On 22 May 1993 Andrew was with his 6 year old son at the All Saints Recreational Ground Wimbledon. Andrew had decided to do what dads sometimes do – show his 6 year old how a BMX should be ridden. The recreational ground contained an area of rough ground, a mound, which was often used by the young bikers. If was on this mount that Andrew encountered a pothole. He was flung over the handlebars and landed on his neck. This caused his paralysis at C2/3.
The mound contained a well-worn path used by the bikers. Andrew had strayed from this path into a long grass bank. At the time of the accident Andrew was 31 years old and 6 ft tall. The BX bike was for use by a 6-8 year old. Cycling was prohibited in the recreation ground. Andrew was represented by another firm of solicitors prior to instructing my firm in 1998. By the time we were instructed the mound, where Andrew had his accident, had been flattened and re-landscaped.
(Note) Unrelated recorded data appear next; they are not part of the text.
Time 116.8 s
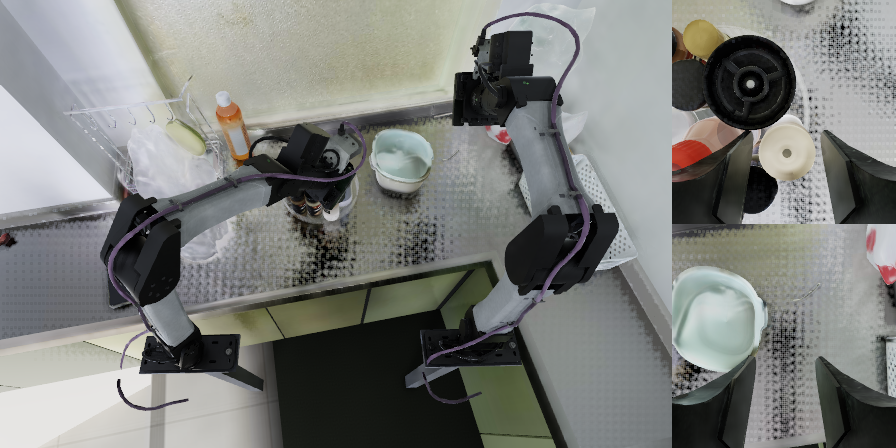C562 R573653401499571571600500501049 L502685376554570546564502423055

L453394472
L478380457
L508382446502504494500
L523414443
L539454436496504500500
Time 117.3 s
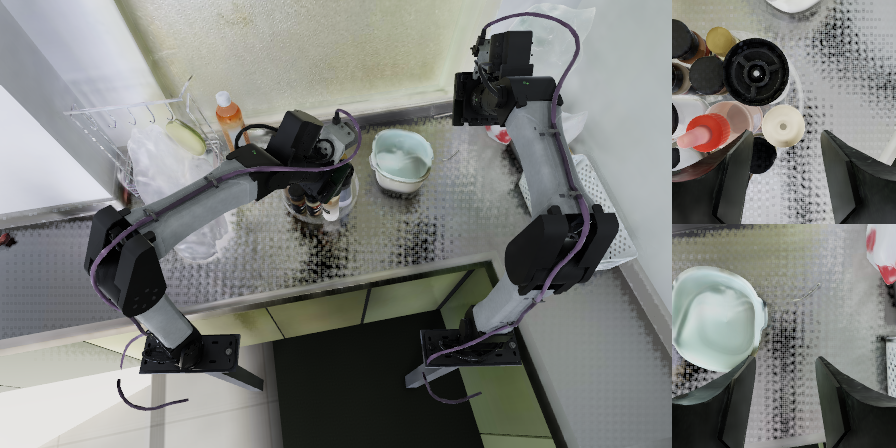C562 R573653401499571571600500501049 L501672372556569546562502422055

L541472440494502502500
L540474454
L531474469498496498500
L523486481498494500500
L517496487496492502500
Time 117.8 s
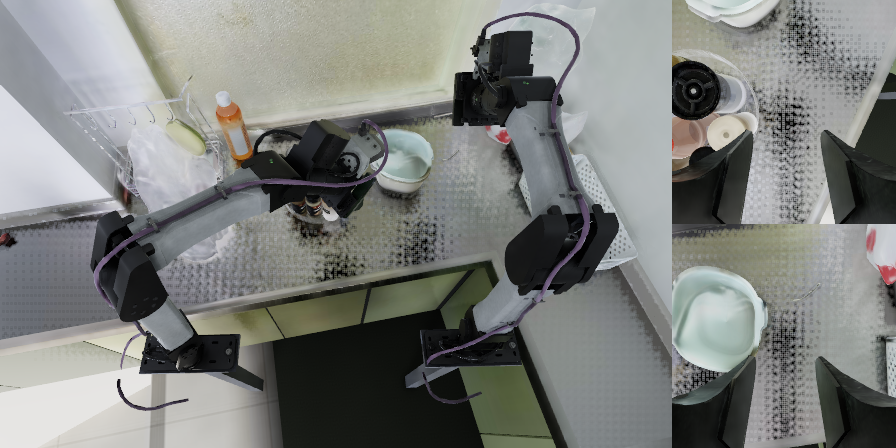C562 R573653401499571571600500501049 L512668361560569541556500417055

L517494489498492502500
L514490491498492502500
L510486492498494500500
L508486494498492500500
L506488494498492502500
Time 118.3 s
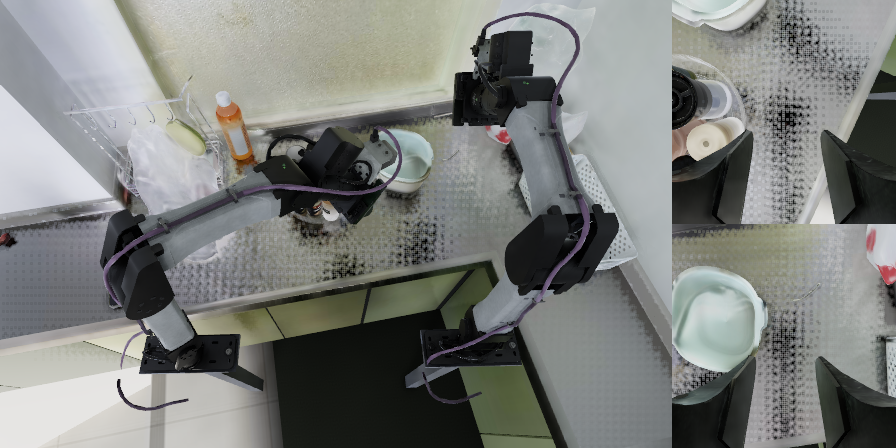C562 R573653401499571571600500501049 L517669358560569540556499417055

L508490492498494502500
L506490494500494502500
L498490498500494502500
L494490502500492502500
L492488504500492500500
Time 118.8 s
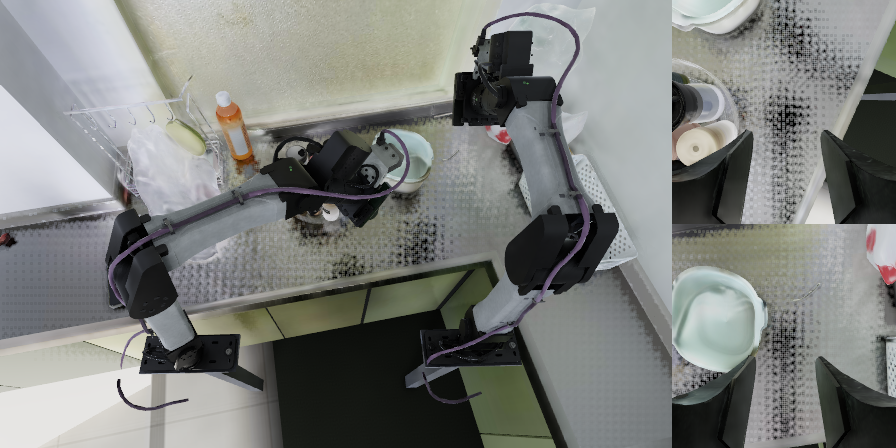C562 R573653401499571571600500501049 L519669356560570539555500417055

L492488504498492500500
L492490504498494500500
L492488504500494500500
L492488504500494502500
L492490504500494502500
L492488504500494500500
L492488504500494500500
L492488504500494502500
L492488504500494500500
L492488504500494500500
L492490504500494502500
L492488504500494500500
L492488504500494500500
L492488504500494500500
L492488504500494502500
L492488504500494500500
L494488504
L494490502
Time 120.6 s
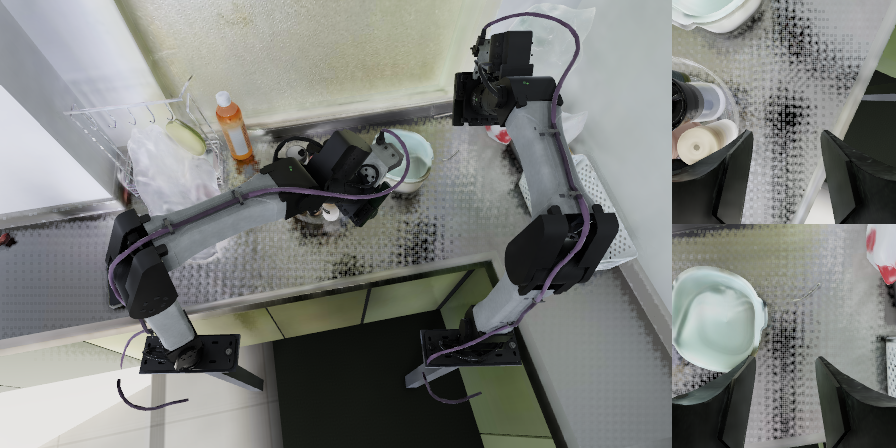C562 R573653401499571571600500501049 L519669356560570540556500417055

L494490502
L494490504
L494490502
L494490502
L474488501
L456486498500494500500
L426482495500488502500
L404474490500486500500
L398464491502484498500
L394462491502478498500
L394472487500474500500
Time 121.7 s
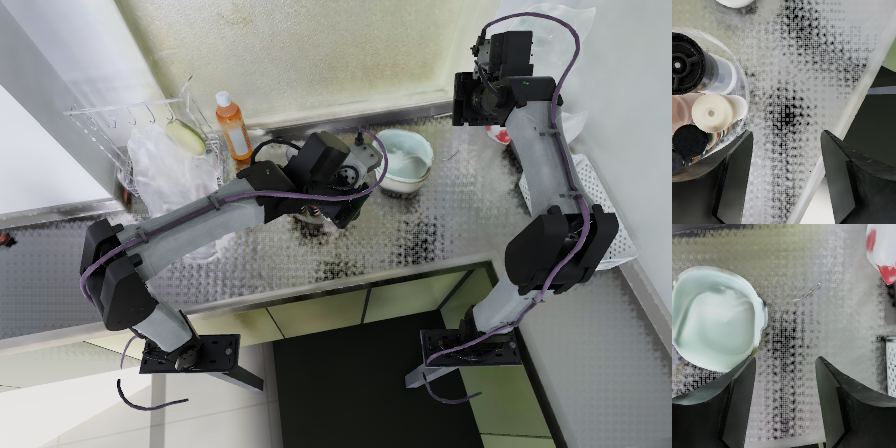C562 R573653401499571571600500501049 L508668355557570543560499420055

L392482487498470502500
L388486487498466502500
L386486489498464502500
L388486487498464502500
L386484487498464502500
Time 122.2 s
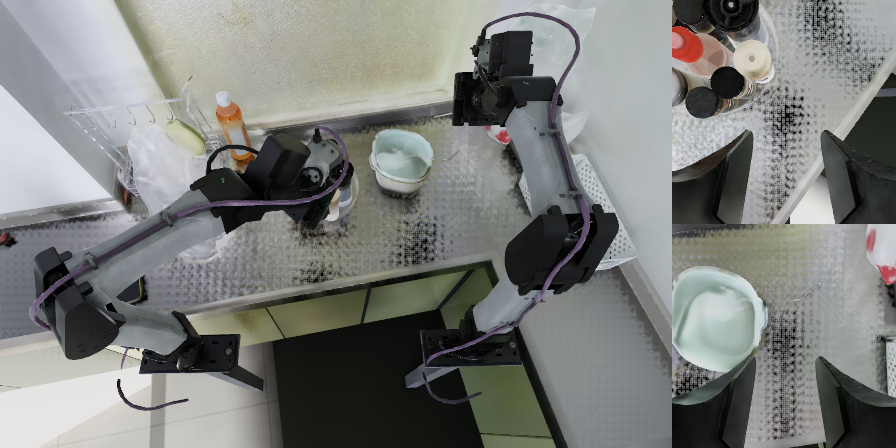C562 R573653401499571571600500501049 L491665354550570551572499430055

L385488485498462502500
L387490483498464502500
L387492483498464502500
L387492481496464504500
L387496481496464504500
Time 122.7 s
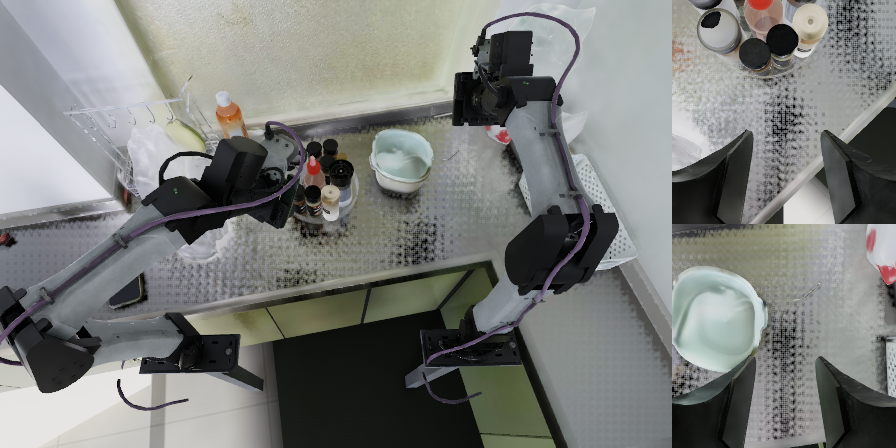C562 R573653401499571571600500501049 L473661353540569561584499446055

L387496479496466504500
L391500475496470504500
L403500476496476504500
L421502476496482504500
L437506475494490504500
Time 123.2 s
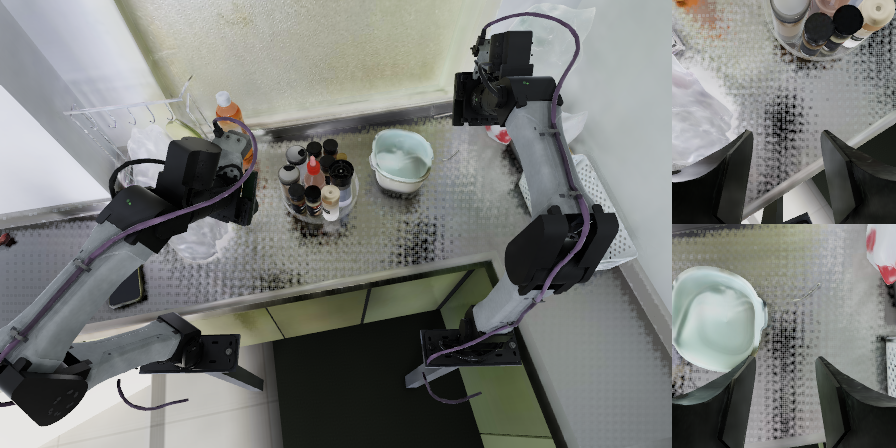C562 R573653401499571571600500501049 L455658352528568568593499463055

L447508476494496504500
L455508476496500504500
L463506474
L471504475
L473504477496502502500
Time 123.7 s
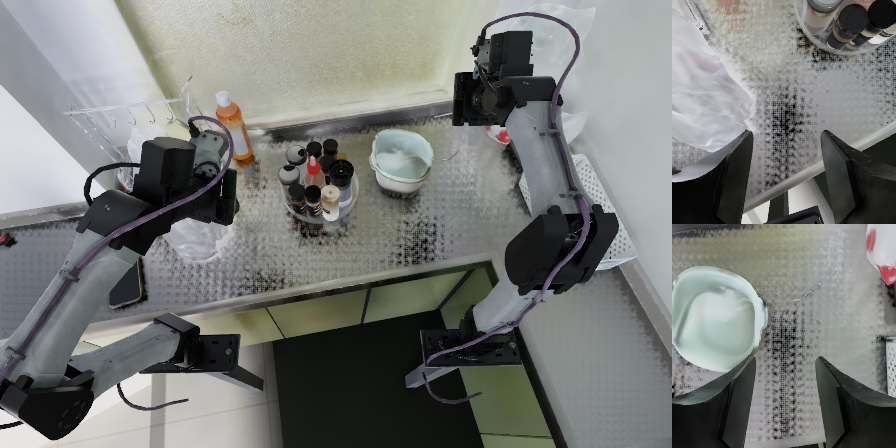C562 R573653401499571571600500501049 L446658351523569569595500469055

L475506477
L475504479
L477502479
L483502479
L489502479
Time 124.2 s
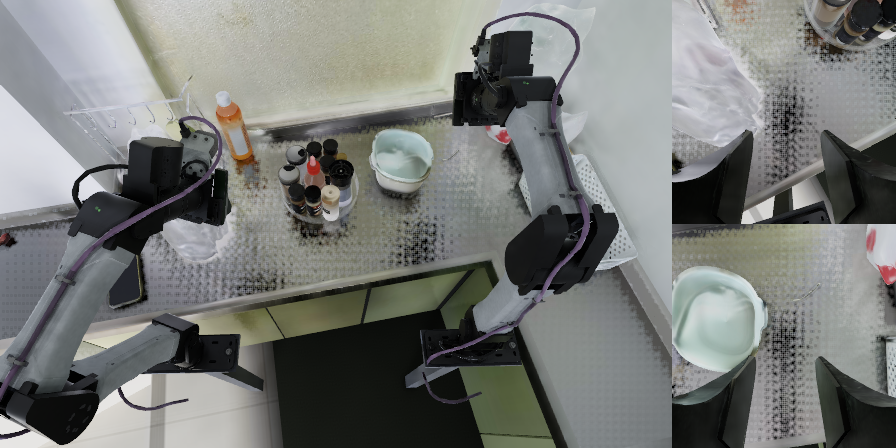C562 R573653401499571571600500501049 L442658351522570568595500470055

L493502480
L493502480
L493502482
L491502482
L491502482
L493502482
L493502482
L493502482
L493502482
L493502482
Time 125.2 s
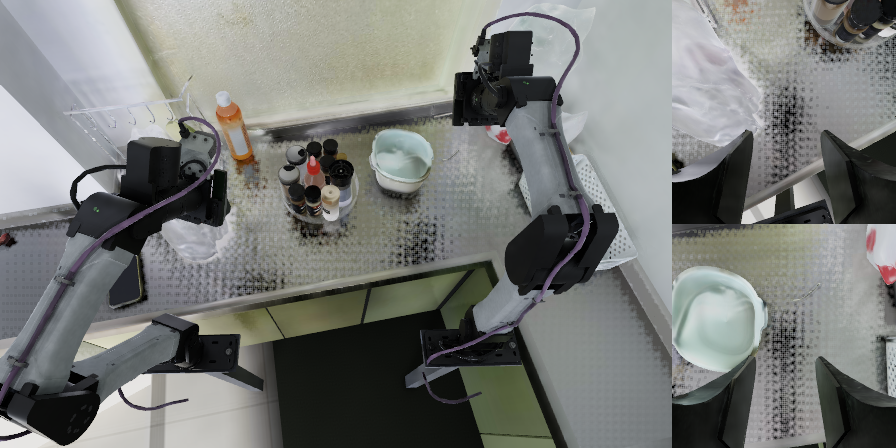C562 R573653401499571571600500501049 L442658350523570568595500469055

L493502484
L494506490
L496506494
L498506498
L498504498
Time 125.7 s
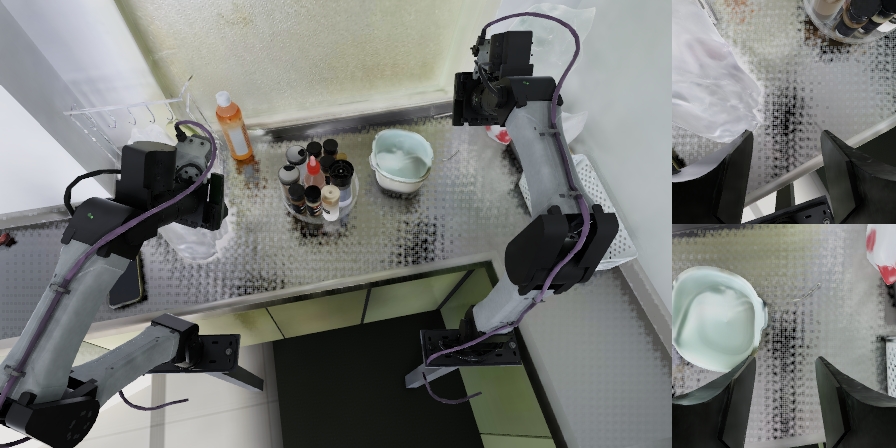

The case presented the classic problem of not being instructed soon enough after the accident. Witness statements from the Council employees and park users and documentation were vital. When gathered, the statements and documents revealed that the rough ground was in all probability the remains of an old site which contained playground equipment (possibly a fort) and that the holes or potholes once provided the foundations for the equipment. Documents from the Council revealed that the recreation ground was inspected on a regular basis but apparently no the mound itself. We were able to argue successfully that the inspection should have included the mound as it was used as an informal play area and had it been inspected the holes would have been discovered and steps would have been taken to make the area safe. Although bye-laws prohibited cycling in the park, the Council could not establish that notices were erected at the time of the accident and in any event it was known that cycling took place and the Council had taken no action to stop it. As in Simon´s case (Case Study 2) contributory negligence ie the extent to which Andrew contributed to the accident, was always going to be an issue if primary liability could be established.
The case proceeded on a liability only basis. The trial on liability was set for March 1999. In the autumn of 1998, preliminary discussions with the Defendants took place. It was agreed that further discussion would await production of an engineer´s report and further documents from the Council. Discussions re-commenced in February 1999 and after intensive negotiations terms were compromised on the basis that primary liability be conceded subject to a finding of 50% contributory negligence by Andrew. The fact that Andrew was a 31 year old male, 6 ft tall, riding his son´s BMX bike in a children´s recreation area made this finding inevitable.
The amount of damages Andrew will be entitled to will be decided on 17 January 2000 or earlier by agreement of the parties. In excess of £3 million is currently being claimed on full liability. Prior to Stewarts being instructed, the Defendants had made an offer to settle this case on the basis of a without prejudice payment of £25,000.